Again, if you use Chris Pearson’s Copyblogger or Neoclassical designs, you don’t have to worry about this.

As for non-bloggers, there is clearly a message here for you as well: be sure to emphasize the key points you want to make so they don’t get lost in all of the other points. Really obvious stuff, I know, but are you consistent at doing it? Perhaps a reminder about this, from time to time, is useful … there are so many things for us to remember, aren’t there?

Miscellaneous Points

A few other things that come to mind are:

  • Make subscribing to your blog easy. When I added a separate page for it, and made a menu item for it, that helped my subscriptions a good bit. I also put a little “subscribe” link at the bottom of each post, which probably helps a bit.
  • Don’t fill the sidebar with clutter. It is fine to put relevant material there, but too much seems to turn people off. I think a lot has to do with how well it is organized, though. If it is organized well, you can probably get away with showing more than I do (I am pretty conservative on what I show on the sidebar), but there is still a limit.
  • Use pictures for at least some posts, to sort of break the monotony of pure text. I personally get pictures from Dreamstime, but there are plenty resources you could use (including your own photos, perhaps).
  • Don’t get carried away with using blockquotes. I used two in this article, which is perhaps a bit much, but their content is very small relative to the total content of the page. The thing to watch for is that you not use them so much that your content begins to not look original. Readers and search engines look for original content. While it is appropriate to use blockquotes on occasion, overuse could become a problem.
  • Use a Related-Posts plugin. While the technology for such plugins is not perfect, and will often result in links that are not really related, such plugins generally give your readers links to additional articles that may be of interest to them.

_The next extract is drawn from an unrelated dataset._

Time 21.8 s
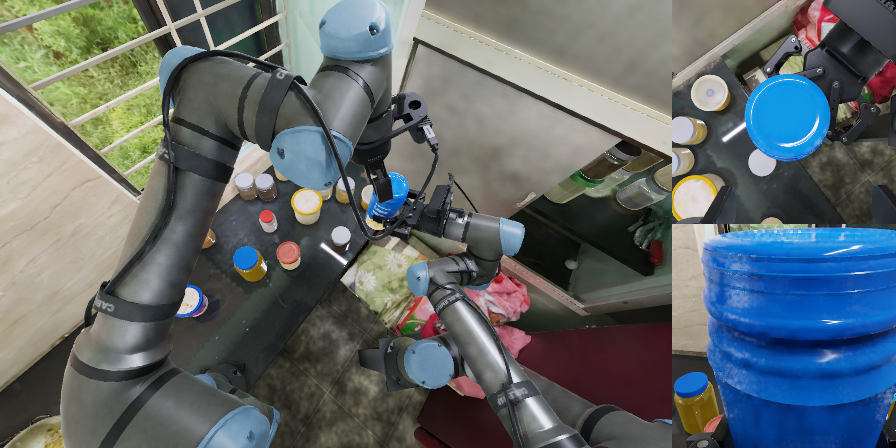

The snapshot below shows this being done for one of my recent articles:

Related Posts Plugin

(By the way, in this example, the plugin does not do a very good job of giving truly relevant links.)

Wrap-up

Well, that gives you a sampling of what I have learned along the way. I hope it is useful to fellow bloggers, and that it is not useless to non-bloggers … hopefully, there is at least one or two gems in here for everyone.

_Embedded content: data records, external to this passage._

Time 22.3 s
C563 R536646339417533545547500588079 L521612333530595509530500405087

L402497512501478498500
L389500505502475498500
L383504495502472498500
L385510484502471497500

Note that I pretty well stayed away from some SEO-type suggestions. Frankly, I think some of them are a bit overrated. WordPress handles a lot of the SEO stuff for you. If you really need to do some tweaks, I suggest you pay real close attention to what Matt Cutts says, to what is said on SEOmoz, and to other credible resources. But, when all is said and done, I am still convinced, after learning the hard way, that the most important thing you do for your blog is to feed it with good, useful content on a regular basis.

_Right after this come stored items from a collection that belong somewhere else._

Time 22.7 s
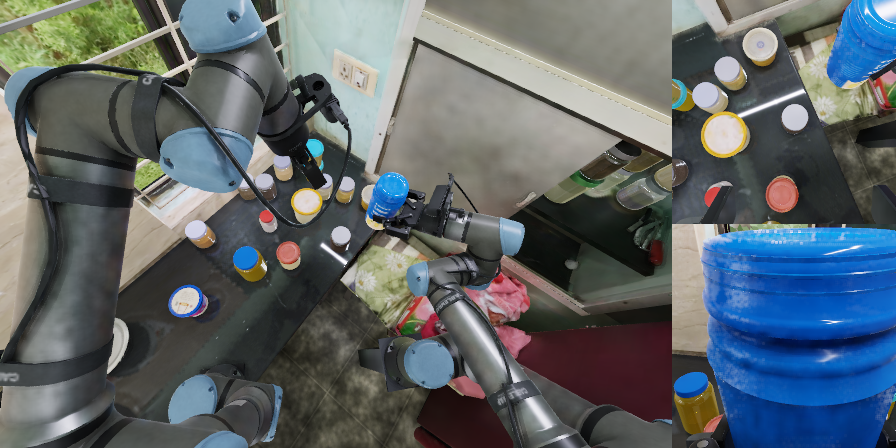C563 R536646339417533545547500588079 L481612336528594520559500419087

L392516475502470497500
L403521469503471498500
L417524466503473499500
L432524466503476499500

As I mentioned earlier, I’d very much like to hear from you on what you have learned in this area.

Finally, I am probably going to take a few days off. Why? Because I can. What’s the point of being retired if you don’t take time off, huh? :) Besides, I want to start forcing myself into a pattern of posting about three times a week. I think that is about the right pace for me, and I have been slipping back into more of a pattern of daily posting, sometimes a couple of times a day. I’d rather pace myself so I do a better job with content.

{ 4 comments… read them below or add one }

1 Jennifer 02.05.08 at 7:54 pm

How about write shorter posts? ;)

2 Bruce 02.05.08 at 7:58 pm

Ya got me on that one! :)

3 Sarah Lewis 02.06.08 at 8:31 am

This is a great summary, Bruce. I particularly liked your example about refining your post about syncing to be more useful to visitors. That’s something I need to do more of; really dig into the analytics and take action based on the clues I find.

4 Bruce 02.06.08 at 9:29 am

Sarah,

Thank you so much for taking the time to stop by and comment. It means a lot to me to hear you say this post is a good summary. I really appreciate the comment, very much.